Ellen throws him out on his ass and tells him if he ever comes back, her shotgun sure as hell won't be loaded with rock salt, but as Gordon slinks away with his tail between his legs and hatred in his eyes some people exchange glances and start to wonder because it doesn't take all that much to plant doubt in the mind of a certain kind of person.

And then the Roadhouse burns down and the gates of Hell swing open and demons flood out into the world and Sam and Dean are there at the center of it all.

It's madness for a while, twenty-four seven damage control as the demons spread across the globe like a disease, like a parasite, like an invasive species, hunters scattered to the wind, and it's easy to forget about the Winchesters for a while. It's only when everything has settled down and a new meet up point is chosen that the news starts circulating.

Dean Winchester killed the King of Hell and sold his soul to save his brother and he's got a year to live.

Tamara meets 'em in person not long after the Gates swing open and she lost her husband and there's a hardness to her demeanor that wasn't there before when she says the Winchester boys are real hunters now.

There's dark circles under her eyes when she says it. She hasn't been sleeping well, and neither have you. No one has. It's hard when your nightmares extend into your waking life, lurking in shadows and under beds and in the corner of your eyes, and the gun on your hip and the cross around your neck are too heavy to bear alone.

Gordon Walker dies, his neck ripped to shreds by razor wire after turning into the thing he hated most and nobody talks about it but everybody knows who did it.

Some folk say Sam and Dean have started hanging around with a demon, a blonde-haired black-eyed bitch, and most don't believe it but some can't help but wonder.

Dean Winchester is ripped into bloody shreds by hellhounds, and Sam collapses, drops out of the community entirely, running on his own away from guilt and loss and the ghosts of his mother and his father and his brother down a dangerous road that only leads to destruction and wreckage and ruin and revenge.

He's fucking a demon, people say.

He's not human, they whisper. Not anymore.

And then an angel raised Dean Winchester from Perdition and nothing was ever the same again. There was a secret war ripping the world apart, angels and demons and hunters and the Winchesters in the center of it all, fighting and hunting because it was all that they could do, all they'd ever been raised to do, except Sam was running with demons and Dean had been tortured in hell for god knows how long and people started to wonder, in earnest, if the Winchesters were really human anymore.

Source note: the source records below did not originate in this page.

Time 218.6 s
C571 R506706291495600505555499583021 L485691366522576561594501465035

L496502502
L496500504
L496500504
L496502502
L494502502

Bobby Singer made a fascinating argument to the contrary with the barrel of a shotgun.

And then Sam Winchester started the apocalypse, and nothing anybody said made a lick of difference because the Winchesters were monsters, inhuman, and maybe once they'd been good hunters but now they held tea parties with angels and demons and everybody agreed they had to be stopped, maybe if Sam Winchester died then the world would be saved (could they even die?), and you sat there and drank your whiskey and felt the weight of years on your shoulders as you laced worn and callused fingers together and prayed.

Ellen and Jo Harvelle died, went out with a bang and took a horde of hellhounds with them, went to meet Bill up in Heaven and join him as Good Folk Who'd Died Because of the Winchesters.

Two green hunters, cousins named Roy and Walt, came in one day swearing up and down and left and right that they'd killed the Winchesters, dead as a doornail both of 'em, and someone snorted and said, You boys mad? The Winchester's can't die. They ain't even human, not anymore. Y'ask me, you better start running till you reach a place you don't know the language and stay there.

Roy and Walt laughed with a hint of unease and shook their heads and everyone else, you included, wondered what sort of flowers to lay on their graves.

They were found two weeks later. Hunter's burial. No one was surprised.

And then Sam Winchester threw himself into Lucifer's Cage with the devil trapped inside him and this time he didn't come back, and all those hunters who'd condemned him as a monster were raising toasts and cheering for the brothers who'd saved the world, and you just smiled to yourself and drank your whiskey and thanked God for the Winchesters.